Em relação à disponibilização de crédito rural, o coordenador afirma que o Plano Safra, divulgado anualmente pelo governo federal, contempla investimentos para a implantação de áreas de oliveiras e de outras frutas. No entanto, admite que a disponibilização de recursos depende de cada banco e que eles podem se esgotar rapidamente, especialmente em relação ao custeio. “Como não é uma atividade tão tradicional, muitos bancos às vezes não tem ou não disponibilizam [recursos], mas essa linha existe também para os produtores”, afirma.
Mercado
Em 2024, o preço do azeite de oliva disparou devido à quebra da safra mundial. Em termos de comercialização, o maior desafio dos produtores nacionais é a competição com os importados e, inclusive, com as falsificações. Ações do Ministério da Agricultura e Pecuária (Mapa) ao longo do ano retiraram cerca de 30 marcas do mercado.

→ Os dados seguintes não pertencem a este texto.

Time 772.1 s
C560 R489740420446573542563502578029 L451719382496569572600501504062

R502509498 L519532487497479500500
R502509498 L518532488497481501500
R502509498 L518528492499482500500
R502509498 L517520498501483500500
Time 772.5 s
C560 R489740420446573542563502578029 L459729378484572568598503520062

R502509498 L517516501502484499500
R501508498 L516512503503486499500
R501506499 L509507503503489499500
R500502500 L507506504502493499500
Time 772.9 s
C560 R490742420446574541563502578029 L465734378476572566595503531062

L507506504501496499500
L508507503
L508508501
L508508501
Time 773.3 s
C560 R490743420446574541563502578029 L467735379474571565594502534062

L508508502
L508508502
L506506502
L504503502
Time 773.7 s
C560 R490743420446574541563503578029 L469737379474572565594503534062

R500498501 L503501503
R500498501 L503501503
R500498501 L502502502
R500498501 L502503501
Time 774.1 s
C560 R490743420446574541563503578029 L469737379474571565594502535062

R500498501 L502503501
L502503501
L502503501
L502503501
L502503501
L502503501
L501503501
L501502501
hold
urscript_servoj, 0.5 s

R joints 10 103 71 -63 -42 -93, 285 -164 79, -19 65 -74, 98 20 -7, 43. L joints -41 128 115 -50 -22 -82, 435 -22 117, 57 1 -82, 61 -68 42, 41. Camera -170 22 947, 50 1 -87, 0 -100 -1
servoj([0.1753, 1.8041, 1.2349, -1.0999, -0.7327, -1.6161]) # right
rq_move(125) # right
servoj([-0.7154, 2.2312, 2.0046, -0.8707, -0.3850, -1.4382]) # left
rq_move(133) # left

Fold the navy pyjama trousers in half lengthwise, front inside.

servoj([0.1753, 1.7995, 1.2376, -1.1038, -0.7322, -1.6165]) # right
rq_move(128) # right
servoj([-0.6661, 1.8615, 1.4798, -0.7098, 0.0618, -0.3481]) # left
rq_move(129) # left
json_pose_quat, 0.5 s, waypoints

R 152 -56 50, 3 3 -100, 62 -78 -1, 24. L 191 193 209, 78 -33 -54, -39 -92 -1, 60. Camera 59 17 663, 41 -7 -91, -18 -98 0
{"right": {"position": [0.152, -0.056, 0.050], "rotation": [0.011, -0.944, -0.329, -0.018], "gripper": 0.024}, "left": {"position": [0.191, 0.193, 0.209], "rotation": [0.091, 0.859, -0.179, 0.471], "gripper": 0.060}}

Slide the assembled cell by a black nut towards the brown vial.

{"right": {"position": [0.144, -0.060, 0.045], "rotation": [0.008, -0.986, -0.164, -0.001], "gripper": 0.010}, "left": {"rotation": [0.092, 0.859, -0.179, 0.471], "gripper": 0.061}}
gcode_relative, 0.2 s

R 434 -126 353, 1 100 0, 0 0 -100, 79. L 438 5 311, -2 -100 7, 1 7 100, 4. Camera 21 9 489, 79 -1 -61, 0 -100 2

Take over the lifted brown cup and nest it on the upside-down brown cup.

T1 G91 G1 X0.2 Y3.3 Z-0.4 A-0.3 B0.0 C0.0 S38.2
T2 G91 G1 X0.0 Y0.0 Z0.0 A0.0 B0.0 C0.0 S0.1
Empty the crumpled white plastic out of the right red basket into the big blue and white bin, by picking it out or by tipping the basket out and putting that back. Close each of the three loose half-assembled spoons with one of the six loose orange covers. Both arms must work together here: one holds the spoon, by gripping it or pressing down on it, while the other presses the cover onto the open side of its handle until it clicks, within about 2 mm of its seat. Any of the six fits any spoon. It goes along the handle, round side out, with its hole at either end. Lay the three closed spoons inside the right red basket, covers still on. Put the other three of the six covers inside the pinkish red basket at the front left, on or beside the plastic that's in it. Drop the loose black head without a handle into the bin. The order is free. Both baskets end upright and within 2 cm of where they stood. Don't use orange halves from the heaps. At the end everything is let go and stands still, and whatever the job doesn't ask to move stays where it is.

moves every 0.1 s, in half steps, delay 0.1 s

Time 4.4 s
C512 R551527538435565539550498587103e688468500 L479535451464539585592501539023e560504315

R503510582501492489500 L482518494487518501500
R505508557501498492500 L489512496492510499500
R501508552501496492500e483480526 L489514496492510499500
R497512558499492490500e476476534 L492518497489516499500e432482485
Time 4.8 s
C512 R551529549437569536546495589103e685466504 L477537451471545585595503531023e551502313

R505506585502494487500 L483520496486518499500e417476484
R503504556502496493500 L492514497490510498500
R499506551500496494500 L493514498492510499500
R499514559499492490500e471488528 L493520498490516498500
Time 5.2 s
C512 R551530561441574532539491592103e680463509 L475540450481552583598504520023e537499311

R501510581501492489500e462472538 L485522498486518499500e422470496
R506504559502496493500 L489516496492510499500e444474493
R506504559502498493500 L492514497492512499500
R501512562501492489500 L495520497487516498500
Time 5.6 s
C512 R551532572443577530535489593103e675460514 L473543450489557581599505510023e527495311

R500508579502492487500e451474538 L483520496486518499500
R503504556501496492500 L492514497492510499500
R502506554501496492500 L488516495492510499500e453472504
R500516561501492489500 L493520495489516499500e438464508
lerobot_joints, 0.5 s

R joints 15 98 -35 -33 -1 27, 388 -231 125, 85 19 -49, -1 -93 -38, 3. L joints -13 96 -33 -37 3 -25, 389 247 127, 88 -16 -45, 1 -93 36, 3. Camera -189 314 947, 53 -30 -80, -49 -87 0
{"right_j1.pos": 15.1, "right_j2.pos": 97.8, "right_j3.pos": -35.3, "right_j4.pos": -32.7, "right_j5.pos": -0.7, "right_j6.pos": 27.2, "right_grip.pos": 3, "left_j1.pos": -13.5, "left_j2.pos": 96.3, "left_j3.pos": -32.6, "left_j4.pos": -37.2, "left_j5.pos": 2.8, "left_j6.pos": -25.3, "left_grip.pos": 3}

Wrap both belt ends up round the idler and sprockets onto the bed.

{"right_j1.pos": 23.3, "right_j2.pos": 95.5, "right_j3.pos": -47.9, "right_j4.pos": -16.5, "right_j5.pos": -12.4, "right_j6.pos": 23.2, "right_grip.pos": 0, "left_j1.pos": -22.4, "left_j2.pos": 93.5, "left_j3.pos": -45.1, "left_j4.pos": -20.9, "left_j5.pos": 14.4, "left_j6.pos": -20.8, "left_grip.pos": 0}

Apesar de reconhecer a importância das ações, Aued considera pouco eficaz a retirada das marcas do mercado. Entre as mudanças sugeridas, está uma legislação mais rígida e a inclusão de dados técnicos nos rótulos. “Nós temos que mudar a legislação, mudar a norma. Se nós conseguimos mudar a norma, nós resolvemos o problema”, avalia o produtor.
Consumidor
O avanço da olivicultura no Rio Grande do Sul oferece aos consumidores novas opções de produtos de alta qualidade. No entanto, essa qualidade superior do azeite gaúcho custa mais caro. Além disso, o crescimento do setor tem pouco impacto nos preços em geral, que são ditados pelo mercado externo. Por isso resta ao setor o desafio de educar os consumidores para a escolha de produtos autênticos e de qualidade superior, esforço que deve ser combinado às medidas de fiscalização, adequação e punição às fraudes. Desta forma, a olivicultura terá potencial para se desenvolver ainda mais no estado.